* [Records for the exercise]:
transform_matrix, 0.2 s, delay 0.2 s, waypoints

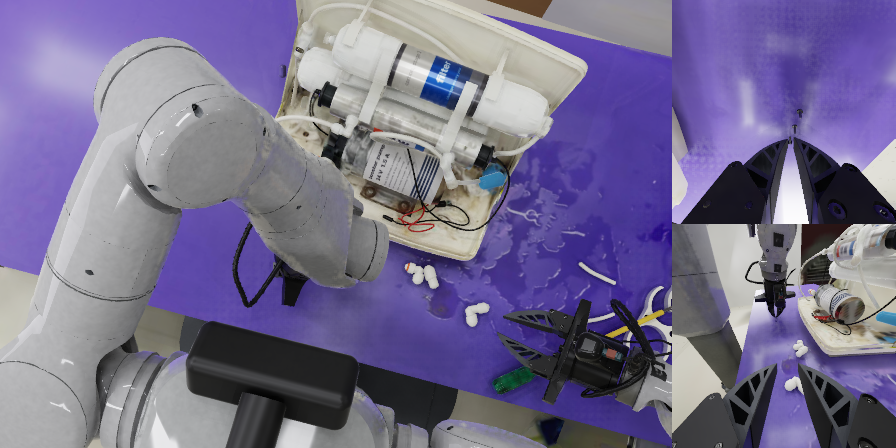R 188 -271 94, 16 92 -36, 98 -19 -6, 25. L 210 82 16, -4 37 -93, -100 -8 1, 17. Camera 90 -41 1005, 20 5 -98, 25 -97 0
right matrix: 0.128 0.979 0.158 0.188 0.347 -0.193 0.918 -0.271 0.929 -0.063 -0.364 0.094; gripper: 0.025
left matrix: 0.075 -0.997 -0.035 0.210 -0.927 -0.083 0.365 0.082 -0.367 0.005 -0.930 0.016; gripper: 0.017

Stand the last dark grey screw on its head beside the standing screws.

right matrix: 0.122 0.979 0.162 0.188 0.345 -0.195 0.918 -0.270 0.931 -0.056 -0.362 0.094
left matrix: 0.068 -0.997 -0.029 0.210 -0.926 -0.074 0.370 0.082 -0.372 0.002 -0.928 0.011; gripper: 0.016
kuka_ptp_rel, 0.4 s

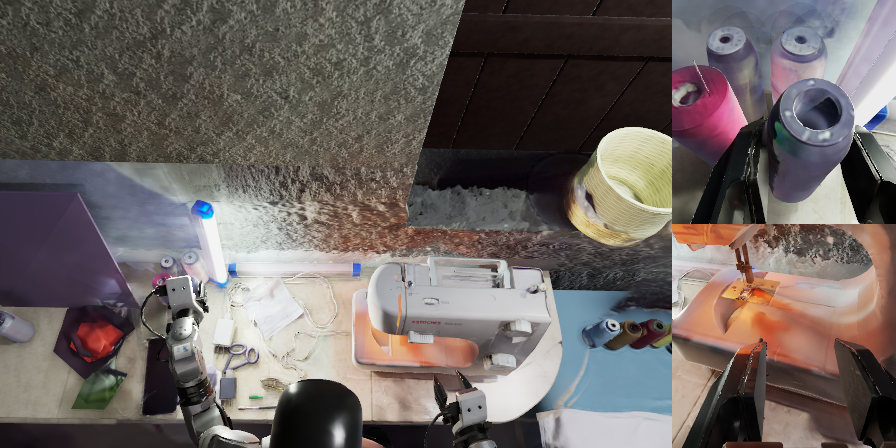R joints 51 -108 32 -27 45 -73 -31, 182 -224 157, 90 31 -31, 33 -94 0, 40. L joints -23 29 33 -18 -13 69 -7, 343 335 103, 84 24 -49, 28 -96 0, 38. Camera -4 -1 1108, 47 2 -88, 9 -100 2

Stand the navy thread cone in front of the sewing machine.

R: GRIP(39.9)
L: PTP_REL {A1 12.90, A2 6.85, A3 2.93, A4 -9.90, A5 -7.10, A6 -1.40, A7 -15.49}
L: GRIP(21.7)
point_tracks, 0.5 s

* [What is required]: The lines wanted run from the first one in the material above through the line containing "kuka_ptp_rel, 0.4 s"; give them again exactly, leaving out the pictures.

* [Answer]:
transform_matrix, 0.2 s, delay 0.2 s, waypoints

R 188 -271 94, 16 92 -36, 98 -19 -6, 25. L 210 82 16, -4 37 -93, -100 -8 1, 17. Camera 90 -41 1005, 20 5 -98, 25 -97 0
right matrix: 0.128 0.979 0.158 0.188 0.347 -0.193 0.918 -0.271 0.929 -0.063 -0.364 0.094; gripper: 0.025
left matrix: 0.075 -0.997 -0.035 0.210 -0.927 -0.083 0.365 0.082 -0.367 0.005 -0.930 0.016; gripper: 0.017

Stand the last dark grey screw on its head beside the standing screws.

right matrix: 0.122 0.979 0.162 0.188 0.345 -0.195 0.918 -0.270 0.931 -0.056 -0.362 0.094
left matrix: 0.068 -0.997 -0.029 0.210 -0.926 -0.074 0.370 0.082 -0.372 0.002 -0.928 0.011; gripper: 0.016
kuka_ptp_rel, 0.4 s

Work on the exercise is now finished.